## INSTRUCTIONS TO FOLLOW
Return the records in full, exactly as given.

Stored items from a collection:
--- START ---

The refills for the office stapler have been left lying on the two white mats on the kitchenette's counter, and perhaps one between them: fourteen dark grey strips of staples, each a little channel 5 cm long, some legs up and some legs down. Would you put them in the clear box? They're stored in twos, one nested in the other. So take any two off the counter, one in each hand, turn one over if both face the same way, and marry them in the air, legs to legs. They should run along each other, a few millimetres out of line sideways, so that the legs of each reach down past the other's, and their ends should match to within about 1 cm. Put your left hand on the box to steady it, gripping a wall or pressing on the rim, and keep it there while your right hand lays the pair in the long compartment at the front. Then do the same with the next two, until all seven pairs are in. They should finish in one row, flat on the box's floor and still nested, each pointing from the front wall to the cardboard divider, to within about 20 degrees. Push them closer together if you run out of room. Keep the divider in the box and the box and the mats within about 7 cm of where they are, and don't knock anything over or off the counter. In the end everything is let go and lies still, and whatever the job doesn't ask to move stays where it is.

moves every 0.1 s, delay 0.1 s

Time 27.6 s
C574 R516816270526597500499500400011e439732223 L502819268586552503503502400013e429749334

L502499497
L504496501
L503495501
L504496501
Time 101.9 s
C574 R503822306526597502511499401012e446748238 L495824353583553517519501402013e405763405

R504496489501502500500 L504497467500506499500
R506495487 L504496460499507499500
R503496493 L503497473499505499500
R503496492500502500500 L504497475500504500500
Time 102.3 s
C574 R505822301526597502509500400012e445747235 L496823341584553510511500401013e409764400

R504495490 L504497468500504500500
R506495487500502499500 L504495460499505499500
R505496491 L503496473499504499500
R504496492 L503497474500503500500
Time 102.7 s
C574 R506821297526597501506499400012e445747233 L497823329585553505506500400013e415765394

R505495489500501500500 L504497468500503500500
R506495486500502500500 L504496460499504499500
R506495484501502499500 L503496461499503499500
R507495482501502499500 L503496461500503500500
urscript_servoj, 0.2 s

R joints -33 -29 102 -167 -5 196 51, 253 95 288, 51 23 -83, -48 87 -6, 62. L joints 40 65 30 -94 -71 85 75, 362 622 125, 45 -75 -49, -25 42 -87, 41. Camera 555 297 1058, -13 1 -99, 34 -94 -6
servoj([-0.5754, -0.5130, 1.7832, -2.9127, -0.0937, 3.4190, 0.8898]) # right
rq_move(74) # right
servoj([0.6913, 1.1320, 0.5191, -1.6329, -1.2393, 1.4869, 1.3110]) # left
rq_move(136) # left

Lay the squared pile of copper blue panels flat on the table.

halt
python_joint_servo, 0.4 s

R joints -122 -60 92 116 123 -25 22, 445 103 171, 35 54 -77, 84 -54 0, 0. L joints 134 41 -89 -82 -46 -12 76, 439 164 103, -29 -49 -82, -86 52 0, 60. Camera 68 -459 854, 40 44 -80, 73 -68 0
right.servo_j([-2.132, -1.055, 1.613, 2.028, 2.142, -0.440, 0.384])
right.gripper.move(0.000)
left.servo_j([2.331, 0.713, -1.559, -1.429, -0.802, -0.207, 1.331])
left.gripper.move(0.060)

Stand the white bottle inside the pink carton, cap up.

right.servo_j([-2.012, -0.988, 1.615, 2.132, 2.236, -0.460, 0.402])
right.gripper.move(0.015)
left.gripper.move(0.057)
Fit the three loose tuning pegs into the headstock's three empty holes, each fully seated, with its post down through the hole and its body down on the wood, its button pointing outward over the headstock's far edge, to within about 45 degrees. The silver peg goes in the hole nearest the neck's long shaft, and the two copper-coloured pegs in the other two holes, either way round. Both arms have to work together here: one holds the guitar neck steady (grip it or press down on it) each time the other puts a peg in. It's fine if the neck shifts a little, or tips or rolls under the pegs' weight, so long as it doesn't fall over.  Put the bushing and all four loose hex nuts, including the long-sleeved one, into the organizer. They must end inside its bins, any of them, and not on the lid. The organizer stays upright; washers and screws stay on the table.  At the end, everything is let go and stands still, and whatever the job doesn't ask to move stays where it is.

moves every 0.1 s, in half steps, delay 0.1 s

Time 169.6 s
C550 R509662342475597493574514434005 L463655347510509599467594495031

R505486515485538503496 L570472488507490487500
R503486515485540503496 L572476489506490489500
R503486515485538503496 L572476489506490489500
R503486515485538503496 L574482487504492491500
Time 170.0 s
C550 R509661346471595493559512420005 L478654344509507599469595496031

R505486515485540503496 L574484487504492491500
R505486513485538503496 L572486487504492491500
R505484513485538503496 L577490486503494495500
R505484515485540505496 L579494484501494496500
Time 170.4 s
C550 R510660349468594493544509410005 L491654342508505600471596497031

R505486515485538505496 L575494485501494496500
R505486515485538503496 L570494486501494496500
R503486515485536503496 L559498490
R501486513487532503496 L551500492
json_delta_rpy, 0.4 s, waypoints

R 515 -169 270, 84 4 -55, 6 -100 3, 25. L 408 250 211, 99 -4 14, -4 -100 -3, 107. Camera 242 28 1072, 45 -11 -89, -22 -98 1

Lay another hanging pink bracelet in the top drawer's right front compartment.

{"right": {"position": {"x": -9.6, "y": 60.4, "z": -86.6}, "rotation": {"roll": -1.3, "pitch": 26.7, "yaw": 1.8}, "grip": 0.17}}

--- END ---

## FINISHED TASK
The refills for the office stapler have been left lying on the two white mats on the kitchenette's counter, and perhaps one between them: fourteen dark grey strips of staples, each a little channel 5 cm long, some legs up and some legs down. Would you put them in the clear box? They're stored in twos, one nested in the other. So take any two off the counter, one in each hand, turn one over if both face the same way, and marry them in the air, legs to legs. They should run along each other, a few millimetres out of line sideways, so that the legs of each reach down past the other's, and their ends should match to within about 1 cm. Put your left hand on the box to steady it, gripping a wall or pressing on the rim, and keep it there while your right hand lays the pair in the long compartment at the front. Then do the same with the next two, until all seven pairs are in. They should finish in one row, flat on the box's floor and still nested, each pointing from the front wall to the cardboard divider, to within about 20 degrees. Push them closer together if you run out of room. Keep the divider in the box and the box and the mats within about 7 cm of where they are, and don't knock anything over or off the counter. In the end everything is let go and lies still, and whatever the job doesn't ask to move stays where it is.

moves every 0.1 s, delay 0.1 s

Time 27.6 s
C574 R516816270526597500499500400011e439732223 L502819268586552503503502400013e429749334

L502499497
L504496501
L503495501
L504496501
Time 101.9 s
C574 R503822306526597502511499401012e446748238 L495824353583553517519501402013e405763405

R504496489501502500500 L504497467500506499500
R506495487 L504496460499507499500
R503496493 L503497473499505499500
R503496492500502500500 L504497475500504500500
Time 102.3 s
C574 R505822301526597502509500400012e445747235 L496823341584553510511500401013e409764400

R504495490 L504497468500504500500
R506495487500502499500 L504495460499505499500
R505496491 L503496473499504499500
R504496492 L503497474500503500500
Time 102.7 s
C574 R506821297526597501506499400012e445747233 L497823329585553505506500400013e415765394

R505495489500501500500 L504497468500503500500
R506495486500502500500 L504496460499504499500
R506495484501502499500 L503496461499503499500
R507495482501502499500 L503496461500503500500
urscript_servoj, 0.2 s

R joints -33 -29 102 -167 -5 196 51, 253 95 288, 51 23 -83, -48 87 -6, 62. L joints 40 65 30 -94 -71 85 75, 362 622 125, 45 -75 -49, -25 42 -87, 41. Camera 555 297 1058, -13 1 -99, 34 -94 -6
servoj([-0.5754, -0.5130, 1.7832, -2.9127, -0.0937, 3.4190, 0.8898]) # right
rq_move(74) # right
servoj([0.6913, 1.1320, 0.5191, -1.6329, -1.2393, 1.4869, 1.3110]) # left
rq_move(136) # left

Lay the squared pile of copper blue panels flat on the table.

halt
python_joint_servo, 0.4 s

R joints -122 -60 92 116 123 -25 22, 445 103 171, 35 54 -77, 84 -54 0, 0. L joints 134 41 -89 -82 -46 -12 76, 439 164 103, -29 -49 -82, -86 52 0, 60. Camera 68 -459 854, 40 44 -80, 73 -68 0
right.servo_j([-2.132, -1.055, 1.613, 2.028, 2.142, -0.440, 0.384])
right.gripper.move(0.000)
left.servo_j([2.331, 0.713, -1.559, -1.429, -0.802, -0.207, 1.331])
left.gripper.move(0.060)

Stand the white bottle inside the pink carton, cap up.

right.servo_j([-2.012, -0.988, 1.615, 2.132, 2.236, -0.460, 0.402])
right.gripper.move(0.015)
left.gripper.move(0.057)
Fit the three loose tuning pegs into the headstock's three empty holes, each fully seated, with its post down through the hole and its body down on the wood, its button pointing outward over the headstock's far edge, to within about 45 degrees. The silver peg goes in the hole nearest the neck's long shaft, and the two copper-coloured pegs in the other two holes, either way round. Both arms have to work together here: one holds the guitar neck steady (grip it or press down on it) each time the other puts a peg in. It's fine if the neck shifts a little, or tips or rolls under the pegs' weight, so long as it doesn't fall over.  Put the bushing and all four loose hex nuts, including the long-sleeved one, into the organizer. They must end inside its bins, any of them, and not on the lid. The organizer stays upright; washers and screws stay on the table.  At the end, everything is let go and stands still, and whatever the job doesn't ask to move stays where it is.

moves every 0.1 s, in half steps, delay 0.1 s

Time 169.6 s
C550 R509662342475597493574514434005 L463655347510509599467594495031

R505486515485538503496 L570472488507490487500
R503486515485540503496 L572476489506490489500
R503486515485538503496 L572476489506490489500
R503486515485538503496 L574482487504492491500
Time 170.0 s
C550 R509661346471595493559512420005 L478654344509507599469595496031

R505486515485540503496 L574484487504492491500
R505486513485538503496 L572486487504492491500
R505484513485538503496 L577490486503494495500
R505484515485540505496 L579494484501494496500
Time 170.4 s
C550 R510660349468594493544509410005 L491654342508505600471596497031

R505486515485538505496 L575494485501494496500
R505486515485538503496 L570494486501494496500
R503486515485536503496 L559498490
R501486513487532503496 L551500492
json_delta_rpy, 0.4 s, waypoints

R 515 -169 270, 84 4 -55, 6 -100 3, 25. L 408 250 211, 99 -4 14, -4 -100 -3, 107. Camera 242 28 1072, 45 -11 -89, -22 -98 1

Lay another hanging pink bracelet in the top drawer's right front compartment.

{"right": {"position": {"x": -9.6, "y": 60.4, "z": -86.6}, "rotation": {"roll": -1.3, "pitch": 26.7, "yaw": 1.8}, "grip": 0.17}}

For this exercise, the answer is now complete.